Death Cafe
- Named after: Bernard Crettaz's "café mortel"
- Formation: 2011
- Founder: Jon Underwood
- Legal status: Non-profit
- Purpose: Death
- Website: https://deathcafe.com/

= Death Cafe =

Social meetup concept with a topic of death

A Death Cafe is a scheduled non-profit get-together (called "social franchises" by the organisers) for the purpose of talking about death over food and drink, usually tea and cake. The idea originates with the Swiss sociologist and anthropologist Bernard Crettaz, who organized the first café mortel in 2004. Jon Underwood, a UK web developer, was inspired by Crettaz's work, introduced the death cafe to London in 2011, and launched the Death Cafe website. They have since been held in many countries.

==Format and purpose==
Death Cafes are events, usually lasting two hours with around a dozen participants, were people discuss their understanding, thoughts, dreams, fears and any other aspects of death and dying over tea and cake.There is no fixed venue, and the events have previously been held in homes, rented halls, restaurants, cafes, a cemetery and a yurt. Some Death Cafes have specifically created an opportunity for health-care professionals to talk about death.

The Death Cafe website states the purpose is "to increase awareness of death with a view to helping people make the most of their (finite) lives". The open-ended discussions also provide an avenue to express thoughts about one's own life stirred up by the death of a family member.

Crettaz said that his aim of his café mortel was to break the "tyrannical secrecy" surrounding the topic of death, and that at these gatherings, "the assembled company, for a moment, and thanks to death, is born into authenticity." This is echoed by Underwood, who stated that "we have lost control of one of the most significant events we ever have to face", and facilitators who have said that there is "a need among people to open [the] closet" into which death, the "last taboo", has been placed, to reduce fear and enable people to live more fully.

==History==
Crettaz organized the first café mortel in 2004 in Neuchâtel, and in 2010 brought the idea to Paris. He published a book titled Cafés Mortels: Sortir la Mort du Silence (Death Cafes: Bringing Death out of Silence). According to one commentator, Crettaz wanted to revive the pagan tradition of the funeral feast, "where the living would renew their bonds while letting go of what weighed on their hearts".
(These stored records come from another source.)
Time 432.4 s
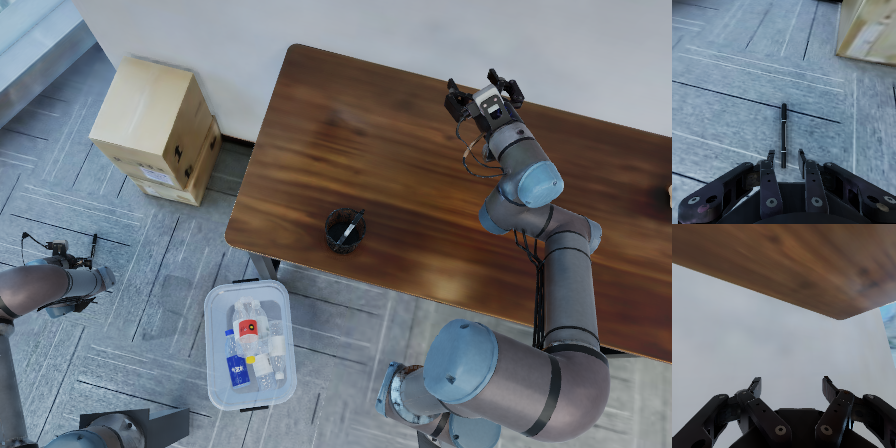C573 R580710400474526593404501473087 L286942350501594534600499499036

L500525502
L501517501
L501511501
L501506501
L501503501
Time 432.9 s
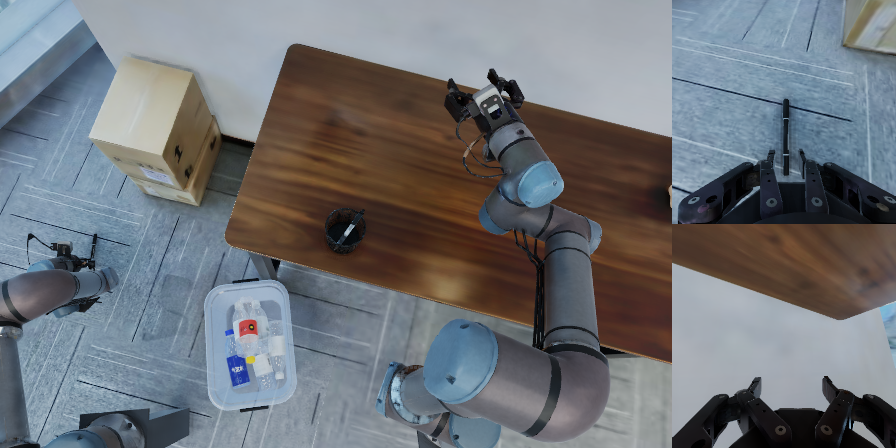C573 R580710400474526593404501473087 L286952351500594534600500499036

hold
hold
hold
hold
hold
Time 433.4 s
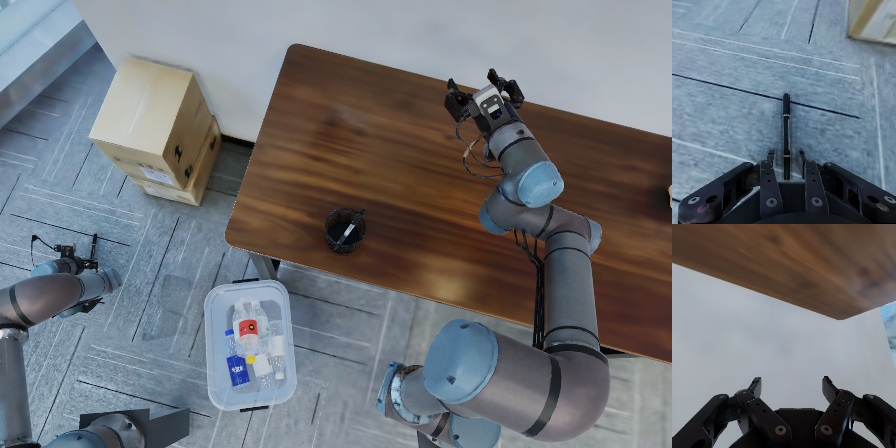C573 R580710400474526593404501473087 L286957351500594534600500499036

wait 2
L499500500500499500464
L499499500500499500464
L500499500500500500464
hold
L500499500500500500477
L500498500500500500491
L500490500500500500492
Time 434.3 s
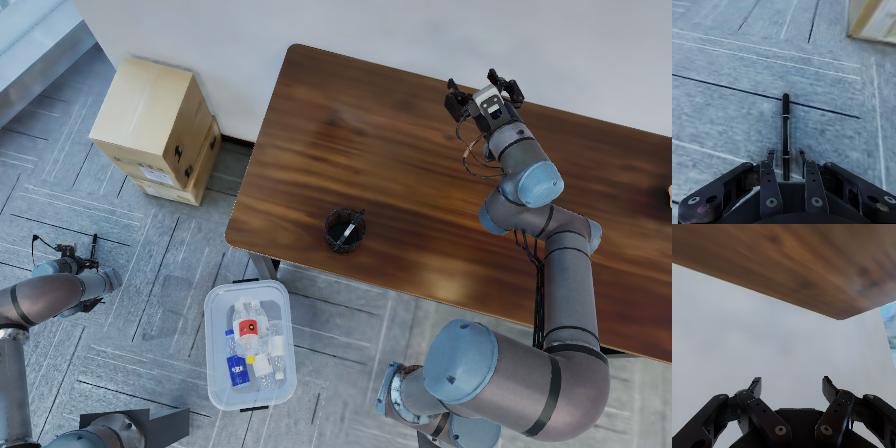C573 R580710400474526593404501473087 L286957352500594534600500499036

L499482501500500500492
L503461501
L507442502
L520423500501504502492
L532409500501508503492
In 2011, inspired by Crettaz and with his guidance, Underwood held the first London Death Cafe at his home in Hackney. He subsequently developed the Death Cafe website, generating guidelines with his mother, psychotherapist Susan Barsky Reid, and the concept was taken up globally. The first US event was organized by Lizzy Miles, a hospice worker, in summer 2012 near Columbus, Ohio. By June 2014, the idea had spread to Hong Kong, and it was subsequently popularized in Shanghai by a non-profit organization that provides hospice services to cancer patients. Café Totentanz or Totentanz-Café is used in German-speaking areas.
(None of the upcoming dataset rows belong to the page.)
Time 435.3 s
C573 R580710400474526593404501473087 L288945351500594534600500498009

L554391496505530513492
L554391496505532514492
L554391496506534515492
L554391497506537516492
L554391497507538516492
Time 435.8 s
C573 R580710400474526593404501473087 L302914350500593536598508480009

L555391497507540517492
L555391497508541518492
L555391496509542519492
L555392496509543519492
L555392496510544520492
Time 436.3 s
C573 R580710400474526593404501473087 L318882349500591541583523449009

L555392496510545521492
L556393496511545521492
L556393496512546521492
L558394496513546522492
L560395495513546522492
In February 2013, a Death Cafe in London was filmed.

Underwood died in June 2017; Death Cafe has since been run by his mother Susan Barsky Reid, his sister Jools Barsky, and his wife Donna Molloy.
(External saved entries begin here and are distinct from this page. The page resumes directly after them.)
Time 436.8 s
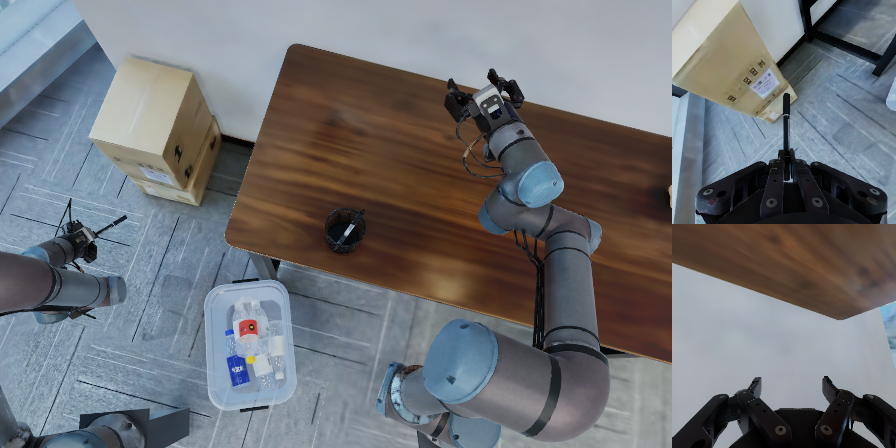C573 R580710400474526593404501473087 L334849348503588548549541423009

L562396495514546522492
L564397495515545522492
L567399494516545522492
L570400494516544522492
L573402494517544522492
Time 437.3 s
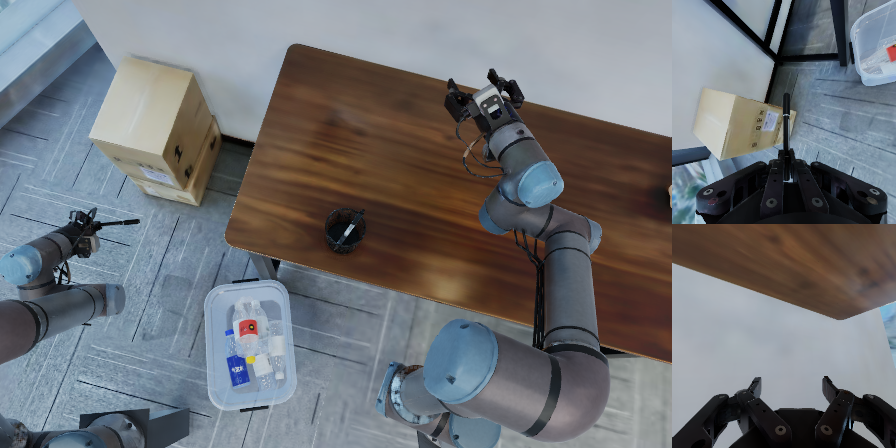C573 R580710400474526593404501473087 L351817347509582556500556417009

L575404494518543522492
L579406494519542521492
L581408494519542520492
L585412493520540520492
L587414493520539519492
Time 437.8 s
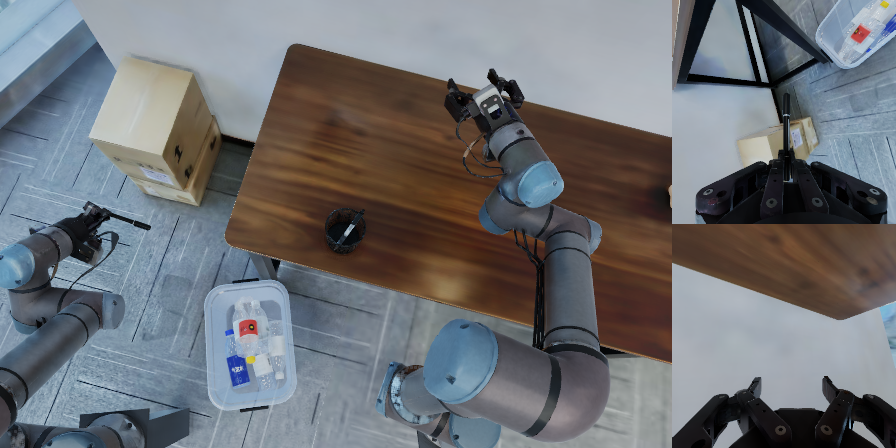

The first in-depth monograph introducing the history and ethnography of the Death Café, as well as popularizing their culture, was written by Dr. Jack Fong, a sociology professor at California State Polytechnic University, Pomona. His findings point to how the "trinity" of the media, market, and medicine vulgarized Western society's misunderstanding about mortality, leading to people's irrational fears about death. Having received his blessings to conduct the research from the late Jon Underwood, as well as collaborating with Death Café hosts in the Southern California area for many years so as to interview their attendees, he describes Death Cafés in his work as a bona fide social movement, the first major existential social movement of the 21st century.